Dal mondo / Africa

Commenta Stampa

Nel mirino la residenza del rais. Distrutta una caserma

Libia: raid diurni sulla città di Tripoli

Il Papa incontra il vicario apostolico della capitale libica

Libia: raid diurni sulla città di Tripoli
28/05/2011, 12:05

TRIPOLI - Una forte esplosione ha fatto tremare nuovamente la capitale libica. Dopo i raid notturni della Nato, che tengono sotto assedio Tripoli da cinque giorni, l’Alleanza è passata ora anche agli attacchi diurni. Secondo fonti giornalistiche presenti sul posto, infatti, una violentissima esplosione si è verificata questa mattina, ancora una volta nei pressi della residenza bunker di Muammar Gheddafi a Bab al-Aziziya. Testimoni oculari raccontano di aver visto un grosso pennacchio di fumo bianco levarsi nel cielo della capitale libica, proprio all’altezza della zona in cui si troverebbe la residenza del colonnello, e dichiarano che questi nuovi attacchi della Nato avrebbero colpito una caserma militare del regime, distruggendone le mura. Portavoce, ancora una volta, è l’emittente satellitare al-Jazeera, anche se la stessa non è in grado per il momento di fornire ulteriori dettagli su quanto in Libia in queste ore sta accadendo. Di sicuro, però, l’esplosione di questa mattina, avvenuta intorno alle 10 locali, è l’ultima di una lunga serie che ha scosso per tutta la notte Tripoli.
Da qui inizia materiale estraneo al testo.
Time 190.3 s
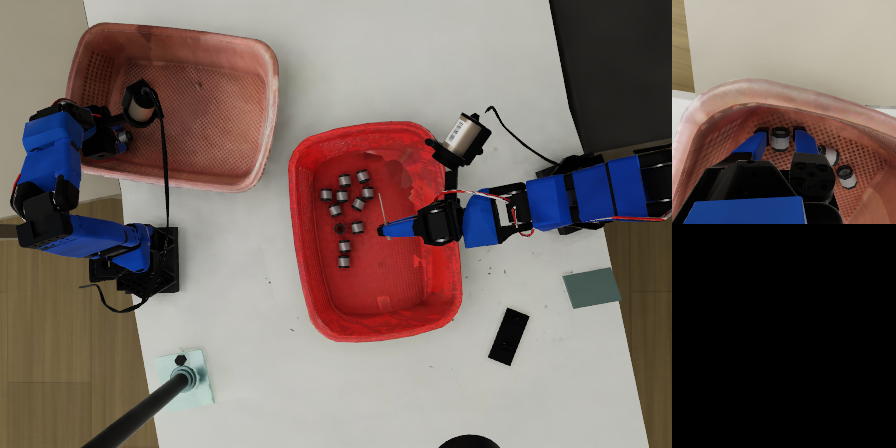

Secondo la tv di Stato libica, inoltre, i raid notturni hanno provocato danni “umani e materiali” anche a Mizda, circa 160 km a sud della capitale.

SOFIA GHEDDAFI CONTRO L’ALLEANZA
Proprio ieri, in un’intervista rilasciata alla Cnn, Sofia, la moglie del rais libico, ha puntato il dito contro le forze dell’Alleanza Atlantica, ritenendo la stessa autrice di “crimini di guerra”. La donna ha detto di non essere stata presente al momento dell’attacco in cui, secondo Tripoli, è rimasto ucciso Saif al-Arab “ma mi sarebbe piaciuto esserci perché avrei potuto morire con lui”. Secondo Sofia Gheddafi “mio figlio non aveva mai saltato una preghiera della sera. I missili tentavano di colpirci ogni sera, e i raid iniziavano al momento della preghiera”. Per Sofia Gheddafi la coalizione guidata dalla Nato cerca scuse per colpire Muammar, violando il mandato dell’Onu che parla soltanto della protezione dei civili minacciati.

IL PAPA A COLLOQUIO CON IL VICARIO DI TRIPOLI
Benedetto XVI ha ricevuto questa mattina in udienza monsignor Giovanni Innocenzo Martinelli, vicario apostolico di Tripoli. Due settimane fa il Papa ha rinnovato il suo “pressante appello” per la Libia, affinchè “la via del negoziato e del dialogo prevalga su quella della violenza con l’aiuto degli Organismi internazionali che si stanno adoperando nella ricerca di una soluzione alla crisi”. Nelle sue parole, il Pontefice ha denunciato, inoltre, la perdita di un gran numero di civili sulla scorta delle dichiarazioni che aveva fatto nei giorni precedenti il vicario apostolico di Tripoli. Benedetto XVI ha anche voluto testimoniare pubblicamente la sua solidarietà alla Chiesa Cattolica presente in Libia e molto impegnata, attraverso proprio il vescovo francescano Martinelli, a favore della pace. In sostanza Benedetto XVI ha inteso ripetere quel “mai più la guerra”.